Usurpation d’identité : une femme découvre que sa mère a contracté 50 000 euros de dettes à son insu

Lorsqu’on évoque l’usurpation d’identité, on pense généralement à des inconnus qui s’approprient des documents personnels. Pourtant, l’histoire de Gaëlle*, une trentenaire des Vosges, montre qu’elle peut parfois impliquer des proches. En 2024, sa vie a basculé lorsque, par surprise, elle a reçu un courrier d’assurance demandant le paiement de 1 500 euros pour un contrat qu’elle n’avait jamais souscrit.

EN BREF

  • Gaëlle découvre que sa mère a usé de ses données personnelles pour des crédits.
  • Elle se retrouve avec plus de 50 000 euros de dettes à son nom.
  • Malgré une plainte, la situation demeure complexe et stressante.

Ce premier courrier n’était que le début d’une série de désagréments. En contactant le service client d’Allianz, Gaëlle a appris que sa mère avait ouvert plusieurs contrats à son nom. « Je les appelle pour régler ça car je ne comprends pas. En discutant, mon interlocutrice me demande si je connais madame X, en citant le nom de ma mère. Je lui réponds que oui et elle m’indique que c’est elle qui a ouvert les contrats à mon nom », explique-t-elle. Bien que la conseillère lui ait assuré qu’elle ne serait pas facturée, deux prélèvements de 750 euros sont tout de même effectués sur son compte.

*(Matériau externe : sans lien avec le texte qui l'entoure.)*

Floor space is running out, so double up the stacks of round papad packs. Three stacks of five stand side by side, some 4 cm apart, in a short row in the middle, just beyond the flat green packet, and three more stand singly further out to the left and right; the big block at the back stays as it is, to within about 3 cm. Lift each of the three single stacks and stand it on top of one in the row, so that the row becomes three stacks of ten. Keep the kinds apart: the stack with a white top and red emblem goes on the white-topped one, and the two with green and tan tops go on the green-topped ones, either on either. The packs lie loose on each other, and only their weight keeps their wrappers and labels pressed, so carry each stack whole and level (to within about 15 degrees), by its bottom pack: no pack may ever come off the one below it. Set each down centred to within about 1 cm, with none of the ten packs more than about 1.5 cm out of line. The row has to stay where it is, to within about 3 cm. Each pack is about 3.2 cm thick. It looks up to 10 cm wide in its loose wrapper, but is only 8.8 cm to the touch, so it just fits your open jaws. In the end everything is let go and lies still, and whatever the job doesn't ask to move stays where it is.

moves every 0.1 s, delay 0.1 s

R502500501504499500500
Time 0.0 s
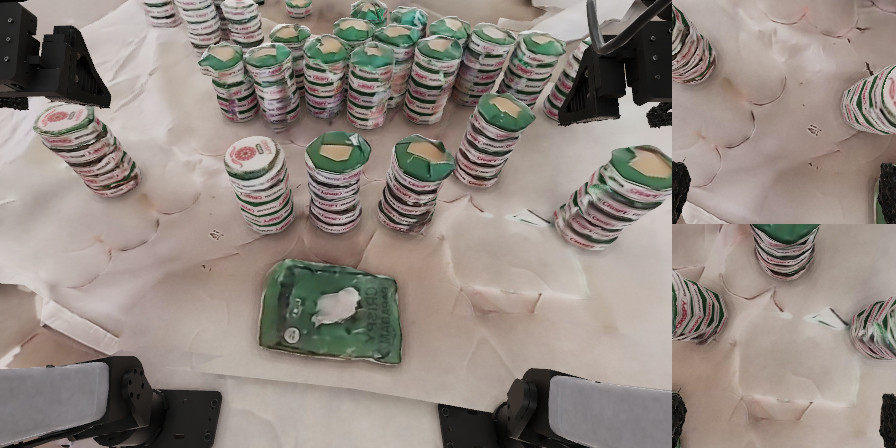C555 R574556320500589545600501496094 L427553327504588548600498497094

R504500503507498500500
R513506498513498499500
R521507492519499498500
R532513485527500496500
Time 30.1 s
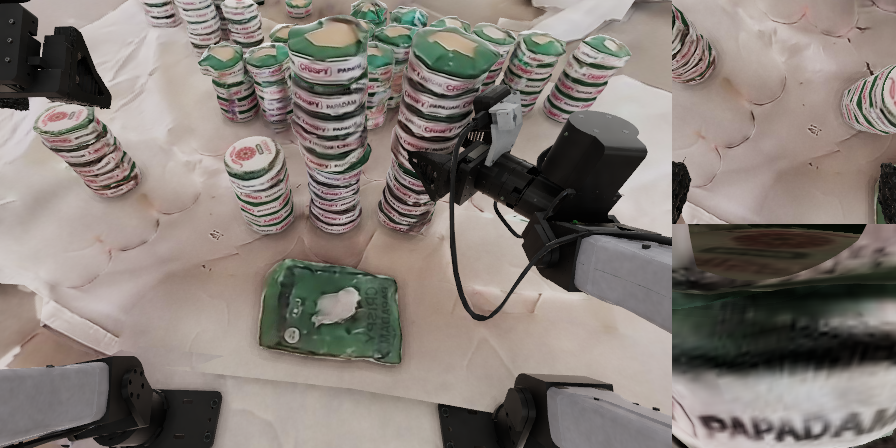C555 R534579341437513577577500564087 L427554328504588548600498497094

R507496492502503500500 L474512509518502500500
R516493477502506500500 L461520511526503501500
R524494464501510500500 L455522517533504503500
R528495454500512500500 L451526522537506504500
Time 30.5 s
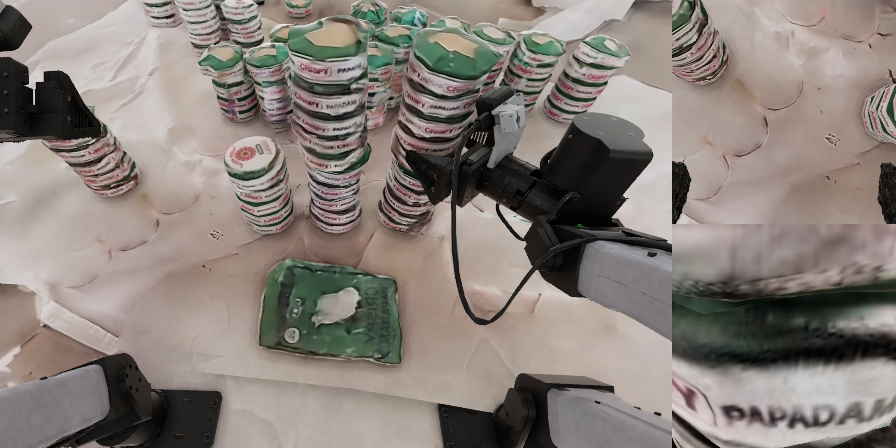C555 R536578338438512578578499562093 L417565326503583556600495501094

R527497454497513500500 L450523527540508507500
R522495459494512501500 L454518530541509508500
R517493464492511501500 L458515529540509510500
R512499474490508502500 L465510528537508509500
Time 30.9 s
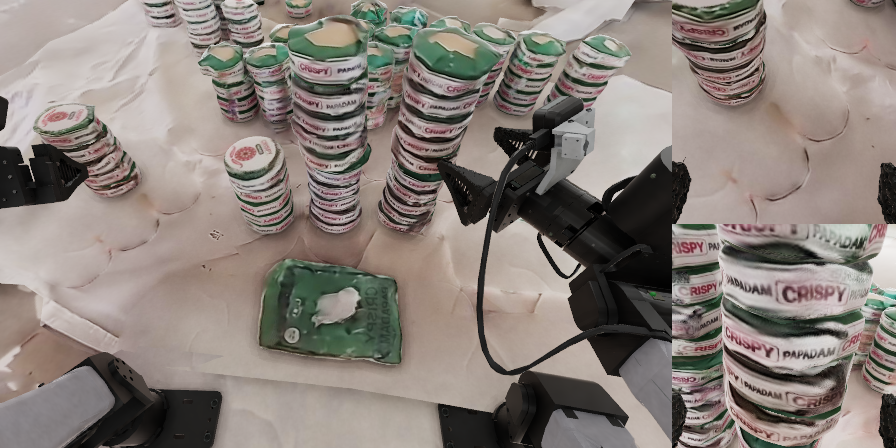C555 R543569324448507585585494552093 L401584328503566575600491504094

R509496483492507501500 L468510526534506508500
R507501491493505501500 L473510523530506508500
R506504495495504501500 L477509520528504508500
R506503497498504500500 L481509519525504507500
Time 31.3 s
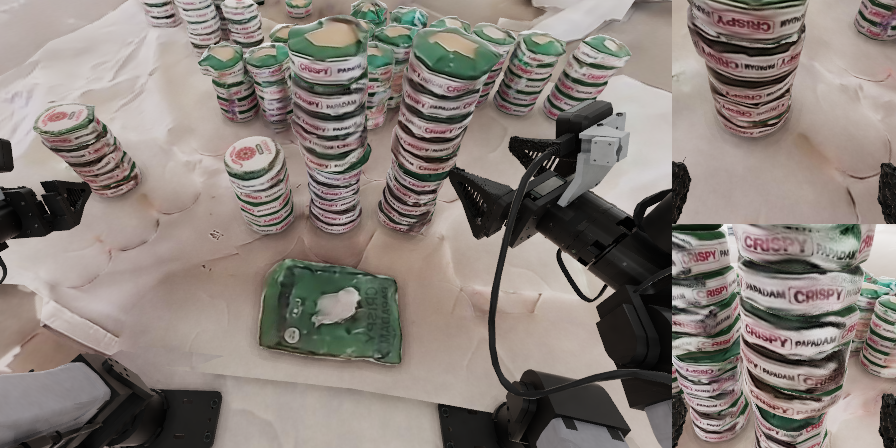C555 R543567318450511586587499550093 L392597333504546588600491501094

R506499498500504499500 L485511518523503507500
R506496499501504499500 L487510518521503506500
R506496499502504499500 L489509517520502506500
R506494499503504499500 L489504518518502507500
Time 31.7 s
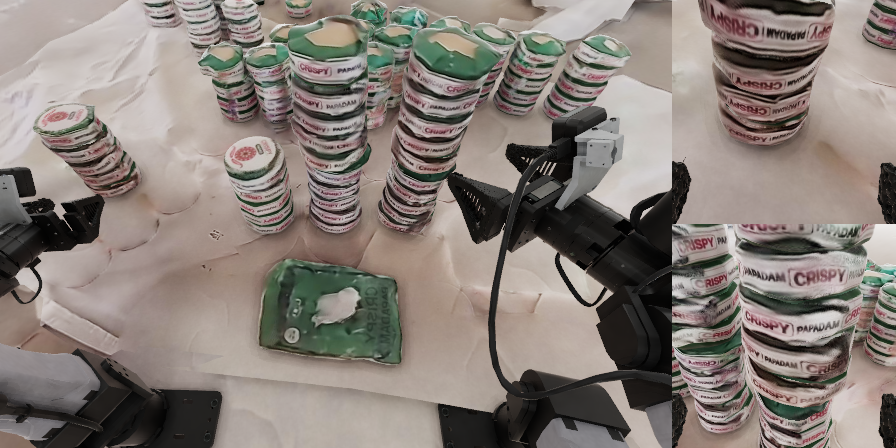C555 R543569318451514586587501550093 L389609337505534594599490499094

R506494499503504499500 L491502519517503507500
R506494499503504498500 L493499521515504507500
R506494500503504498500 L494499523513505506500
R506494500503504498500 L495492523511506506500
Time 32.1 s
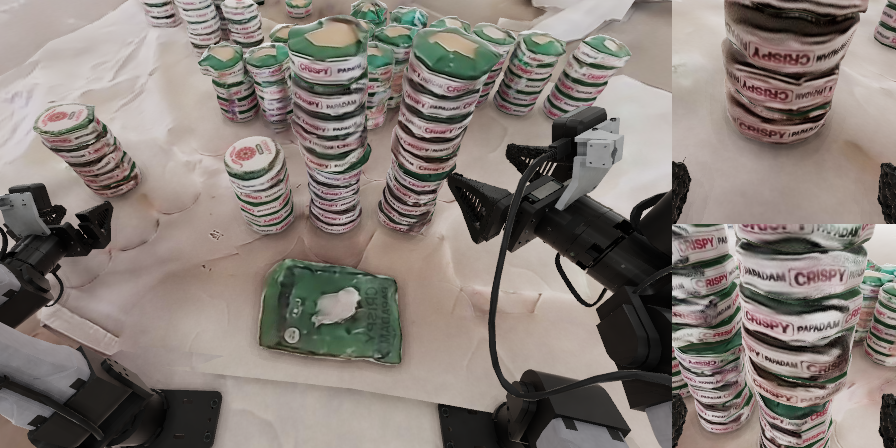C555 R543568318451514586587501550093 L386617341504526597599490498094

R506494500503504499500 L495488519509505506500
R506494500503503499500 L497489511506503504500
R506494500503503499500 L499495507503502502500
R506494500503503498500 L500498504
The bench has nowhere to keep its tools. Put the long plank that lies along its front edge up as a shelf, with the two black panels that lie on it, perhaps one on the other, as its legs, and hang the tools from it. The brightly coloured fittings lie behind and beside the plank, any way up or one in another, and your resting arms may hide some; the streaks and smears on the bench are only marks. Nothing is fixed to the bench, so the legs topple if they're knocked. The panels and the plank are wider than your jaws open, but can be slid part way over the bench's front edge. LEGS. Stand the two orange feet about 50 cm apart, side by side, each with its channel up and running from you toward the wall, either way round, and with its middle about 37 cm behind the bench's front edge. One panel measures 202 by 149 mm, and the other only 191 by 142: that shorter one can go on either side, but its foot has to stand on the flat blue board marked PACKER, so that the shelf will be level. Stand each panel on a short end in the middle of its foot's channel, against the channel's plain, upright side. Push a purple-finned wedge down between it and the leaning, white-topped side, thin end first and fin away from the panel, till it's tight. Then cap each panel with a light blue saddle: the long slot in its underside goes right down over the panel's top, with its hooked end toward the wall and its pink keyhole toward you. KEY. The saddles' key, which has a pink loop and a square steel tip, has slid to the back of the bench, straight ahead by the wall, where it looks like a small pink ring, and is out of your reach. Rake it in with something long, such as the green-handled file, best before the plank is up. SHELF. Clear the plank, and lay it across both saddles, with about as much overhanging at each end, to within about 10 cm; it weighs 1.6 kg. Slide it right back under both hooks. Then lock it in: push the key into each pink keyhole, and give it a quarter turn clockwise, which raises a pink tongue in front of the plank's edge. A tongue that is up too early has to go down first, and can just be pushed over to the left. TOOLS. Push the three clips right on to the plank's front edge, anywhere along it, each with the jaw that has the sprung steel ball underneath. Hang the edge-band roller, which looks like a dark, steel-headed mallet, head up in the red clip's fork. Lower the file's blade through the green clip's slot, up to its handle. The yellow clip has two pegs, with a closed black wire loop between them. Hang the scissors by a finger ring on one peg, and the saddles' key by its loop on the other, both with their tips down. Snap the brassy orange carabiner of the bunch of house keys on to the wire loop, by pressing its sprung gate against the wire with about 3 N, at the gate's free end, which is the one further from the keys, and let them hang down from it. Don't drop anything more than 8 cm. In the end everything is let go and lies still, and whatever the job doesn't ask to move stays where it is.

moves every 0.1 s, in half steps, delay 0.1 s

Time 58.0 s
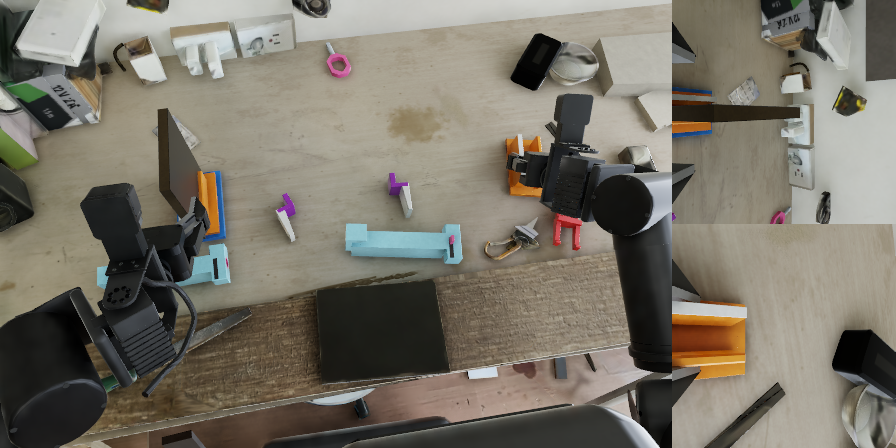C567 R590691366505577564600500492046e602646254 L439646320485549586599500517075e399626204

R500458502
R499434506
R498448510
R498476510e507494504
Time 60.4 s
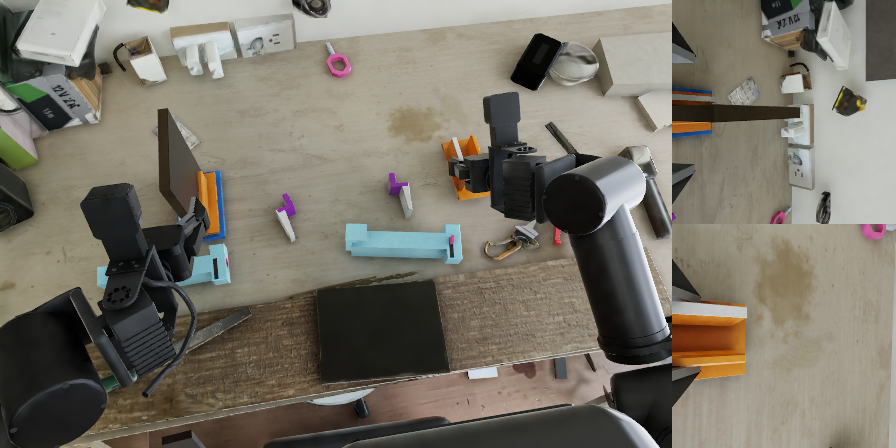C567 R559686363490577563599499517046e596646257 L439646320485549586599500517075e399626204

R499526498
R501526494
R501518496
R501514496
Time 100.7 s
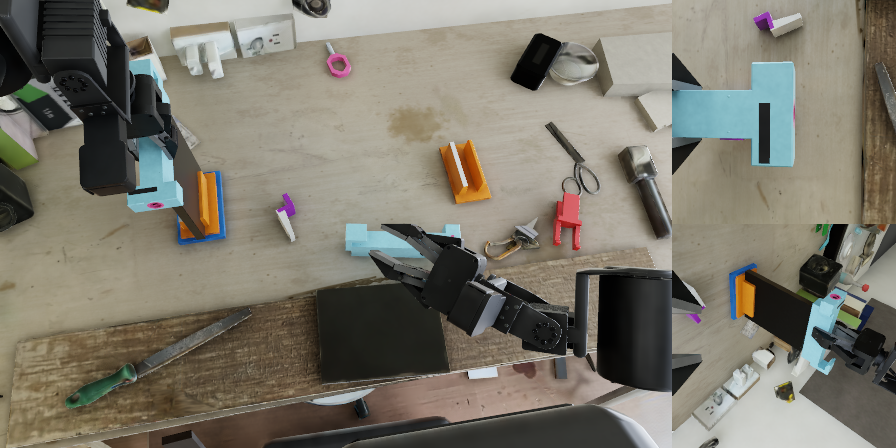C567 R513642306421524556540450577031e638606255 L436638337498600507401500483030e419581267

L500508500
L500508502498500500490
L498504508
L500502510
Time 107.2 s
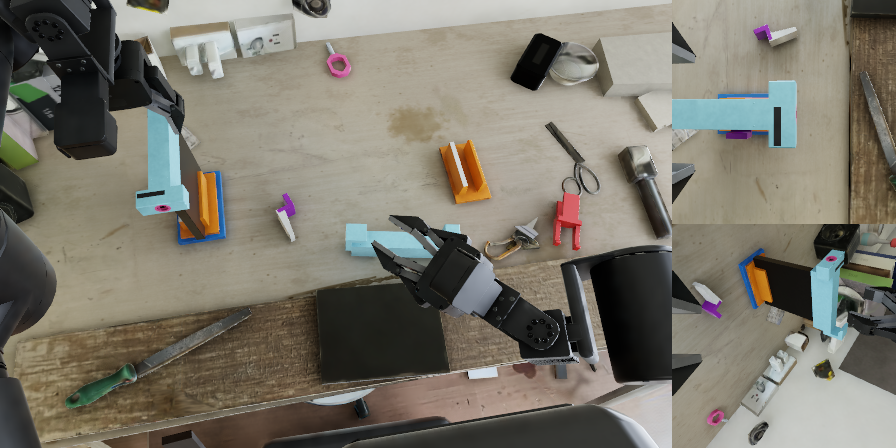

Face à cette situation, Gaëlle a confronté sa mère, qui a nié les faits. Déterminée à faire valoir ses droits, elle a porté plainte à la gendarmerie, tant contre sa mère que contre la compagnie d’assurance. « Les gendarmes m’ont dit que c’était la première fois qu’ils entendaient une histoire pareille », se souvient-elle. Malheureusement, la plainte n’a pas abouti, laissant Gaëlle dans une situation précaire.

Un huissier lui a ensuite annoncé un prélèvement de 1 000 euros et une possible saisie de biens. En consultant son dossier, elle a découvert des contrats de crédit signés à son nom, mais qui ne correspondaient pas à son écriture. « L’huissière m’a alors demandé d’écrire une phrase et de signer, ce qui lui a permis de se rendre compte que ce n’était pas la même écriture et signature que celles sur mes contrats », précise-t-elle. C’est ainsi qu’elle a réalisé que sa mère était derrière cette manœuvre frauduleuse.

Gaëlle travaillait à l’époque dans l’entreprise familiale, où sa mère, en tant que secrétaire, avait accès à ses fiches de paie, RIB et documents d’identité. Les crédits contractés à son nom s’élevaient à environ 50 000 euros. Avec l’aide de sa banquière, elle a d’ailleurs découvert que sa mère était une acheteuse compulsive, incapable de gérer un budget. « Dès qu’elle a peu d’argent, elle le dépense. Et lorsqu’elle en a plus, elle cherche des solutions », raconte-t-elle. L’éventualité de placer sa mère sous tutelle a même été envisagée, mais Gaëlle ne souhaite pas assumer cette responsabilité.

Devant l’inaction des autorités et le déni de sa mère, Gaëlle a décidé de consulter une avocate. Celle-ci lui a conseillé de déposer un dossier de surendettement à la Banque de France pour stopper les prélèvements. « C’était la seule solution pour bloquer les prélèvements, ne pas devoir éponger ces dettes et espérer revoir mes 2 500 euros », explique-t-elle. Cependant, cette procédure impacte également sa vie quotidienne : elle doit renoncer à changer de voiture, celle-ci affichant déjà plus de 400 000 kilomètres au compteur.

Aujourd’hui, elle a ouvert un nouveau compte bancaire et a demandé une vigilance maximale à son établissement. « Ils savent qu’à la moindre demande de crédit ou de souscription d’un abonnement, ils doivent me prévenir en personne », indique-t-elle. Malgré le soutien de son avocate, Gaëlle fait face à une attente éprouvante, pleine d’incertitudes. « Mon avocate m’a prévenue que la procédure pouvait être longue, même si elle est confiante. Pour l’instant, c’est surtout de l’attente, du stress et aussi la peur qu’elle recommence », conclut-elle.